Note: While authors are asked to place warnings on their stories for some moderated content, everyone has different thresholds, and it is your responsibility as a reader to avoid stories or stop reading if something bothers you. 

Memoirs of a child of the past century - 11. Chapter 11: How to develop knowledge and experience for my future career

My memories bring me back to the guy I was in 1964: a young wolf, trying to impose myself in an environment with which I was not familiar. I really wanted to make a career and affirm myself. I had to fight on two fronts, to be accepted in Lausanne and to convince my parents that I had married a person 'worthy' to be my wife.

My parents did not appreciate her for two reasons: her religion and her background. Not only was my wife not Jewish, but her family was Catholic of strict obedience, living in an area where Catholicism was an official religion. Her social background, as a daughter of a family of workers and peasants, was even worse.

All parents are the same: their true joy is the arrival of grandchildren. The birth of three boys, ensuring continuity of the name, was a primary reason for their change of attitude. At the birth of Catherine, my father discovered his qualities as Grandpa, and fell in admiration of his granddaughter. I had no more problems with him.

We had become used to spend our vacation in the mountains, in Vercorin, a small village overlooking the Rhone valley, which we had discovered when I worked in Chippis.
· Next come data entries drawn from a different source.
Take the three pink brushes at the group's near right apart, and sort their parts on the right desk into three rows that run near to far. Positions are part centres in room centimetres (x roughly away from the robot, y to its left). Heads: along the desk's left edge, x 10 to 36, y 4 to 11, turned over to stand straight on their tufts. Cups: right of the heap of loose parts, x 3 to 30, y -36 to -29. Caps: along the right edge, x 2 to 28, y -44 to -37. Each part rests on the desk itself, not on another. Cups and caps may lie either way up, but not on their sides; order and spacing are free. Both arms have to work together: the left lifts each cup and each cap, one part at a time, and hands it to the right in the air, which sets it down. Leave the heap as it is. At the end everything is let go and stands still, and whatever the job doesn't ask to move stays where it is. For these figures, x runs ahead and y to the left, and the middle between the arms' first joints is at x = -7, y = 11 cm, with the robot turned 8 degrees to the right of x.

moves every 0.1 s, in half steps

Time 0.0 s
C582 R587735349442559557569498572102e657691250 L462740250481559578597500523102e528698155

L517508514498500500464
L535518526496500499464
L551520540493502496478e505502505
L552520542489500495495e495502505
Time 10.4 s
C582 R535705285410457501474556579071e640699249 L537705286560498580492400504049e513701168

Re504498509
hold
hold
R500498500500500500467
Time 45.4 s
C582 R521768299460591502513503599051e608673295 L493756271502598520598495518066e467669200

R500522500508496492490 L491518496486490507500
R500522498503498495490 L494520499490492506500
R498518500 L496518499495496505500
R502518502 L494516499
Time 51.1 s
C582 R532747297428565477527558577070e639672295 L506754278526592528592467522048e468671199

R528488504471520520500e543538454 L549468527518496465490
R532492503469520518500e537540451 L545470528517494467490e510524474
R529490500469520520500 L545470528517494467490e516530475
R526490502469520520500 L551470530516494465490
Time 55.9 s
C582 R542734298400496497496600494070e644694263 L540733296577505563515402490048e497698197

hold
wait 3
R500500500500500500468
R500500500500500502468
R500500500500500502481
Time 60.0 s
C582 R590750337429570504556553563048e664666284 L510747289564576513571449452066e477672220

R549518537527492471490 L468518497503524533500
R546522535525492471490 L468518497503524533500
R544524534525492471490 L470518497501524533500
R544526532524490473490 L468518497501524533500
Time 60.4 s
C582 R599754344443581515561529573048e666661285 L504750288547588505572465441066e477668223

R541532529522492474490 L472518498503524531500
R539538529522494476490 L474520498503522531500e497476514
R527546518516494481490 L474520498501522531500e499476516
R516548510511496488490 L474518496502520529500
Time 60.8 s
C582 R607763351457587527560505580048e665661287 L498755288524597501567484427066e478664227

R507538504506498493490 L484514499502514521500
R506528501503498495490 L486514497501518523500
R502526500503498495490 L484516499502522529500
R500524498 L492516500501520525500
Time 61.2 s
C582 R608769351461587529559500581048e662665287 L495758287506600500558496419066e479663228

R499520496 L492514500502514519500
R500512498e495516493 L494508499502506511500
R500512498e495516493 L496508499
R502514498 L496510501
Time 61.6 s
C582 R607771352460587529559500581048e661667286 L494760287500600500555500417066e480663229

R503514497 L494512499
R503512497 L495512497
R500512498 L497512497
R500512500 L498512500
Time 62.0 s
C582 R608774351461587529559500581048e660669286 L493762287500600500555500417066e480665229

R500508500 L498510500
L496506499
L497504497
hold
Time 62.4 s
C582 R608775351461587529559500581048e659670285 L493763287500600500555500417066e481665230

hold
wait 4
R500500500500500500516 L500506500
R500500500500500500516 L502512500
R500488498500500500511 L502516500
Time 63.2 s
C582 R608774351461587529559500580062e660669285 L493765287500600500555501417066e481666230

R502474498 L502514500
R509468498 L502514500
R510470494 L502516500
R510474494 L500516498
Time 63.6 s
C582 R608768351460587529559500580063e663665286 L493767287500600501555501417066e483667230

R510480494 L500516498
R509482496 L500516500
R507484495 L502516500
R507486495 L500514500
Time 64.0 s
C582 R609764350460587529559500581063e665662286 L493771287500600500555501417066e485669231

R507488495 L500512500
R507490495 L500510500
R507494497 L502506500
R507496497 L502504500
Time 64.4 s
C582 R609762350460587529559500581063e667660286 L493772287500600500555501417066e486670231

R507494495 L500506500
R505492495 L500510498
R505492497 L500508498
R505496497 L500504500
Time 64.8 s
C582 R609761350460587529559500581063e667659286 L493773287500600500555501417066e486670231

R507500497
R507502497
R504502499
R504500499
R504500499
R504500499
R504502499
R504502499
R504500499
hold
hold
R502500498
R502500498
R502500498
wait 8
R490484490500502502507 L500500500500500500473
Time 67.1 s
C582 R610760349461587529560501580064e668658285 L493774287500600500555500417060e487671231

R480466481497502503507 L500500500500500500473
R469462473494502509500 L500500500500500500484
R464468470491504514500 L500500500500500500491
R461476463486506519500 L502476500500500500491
It was the beginning of a tourist boom. Real estate brokers and bankers in the area were in search of customers likely to buy land and build holiday cottages. Offers of generous financing and of land in a good position were not lacking. That's how we became owner of a small cottage that was for a long time the
delight of our kids. For many years, we spent holidays and weekends there, until I had to sell it for reasons I will talk about later.

I divided my time between my activities for the USNC and the continuation of my 'development strategy' that I mentioned in the previous chapter.

Within the framework of the JCES I became an 'official’ of the Junior Chamber International, responsible for its development in Northern Europe. I could thus meet many executives in Germany and could even participate in a conference in Helsinki, Finland. I went first by car, alone with my wife, driving through Germany, Denmark and Sweden, taking the opportunity to take a vacation. We were in June, the month of mosquitoes (!) and I still remember, fighting against these critters
in the camp sites where we spent the night.

My abilities as a teacher and facilitator of courses in the fields of management and leadership development were often utilized. I was able to give seminars at the request of employers' organizations with some success, due to the fact that instead of giving lectures, I asked them questions. Above all, I managed in this way to bring the participants themselves to be actively involved, so that they had the impression of being their own teachers.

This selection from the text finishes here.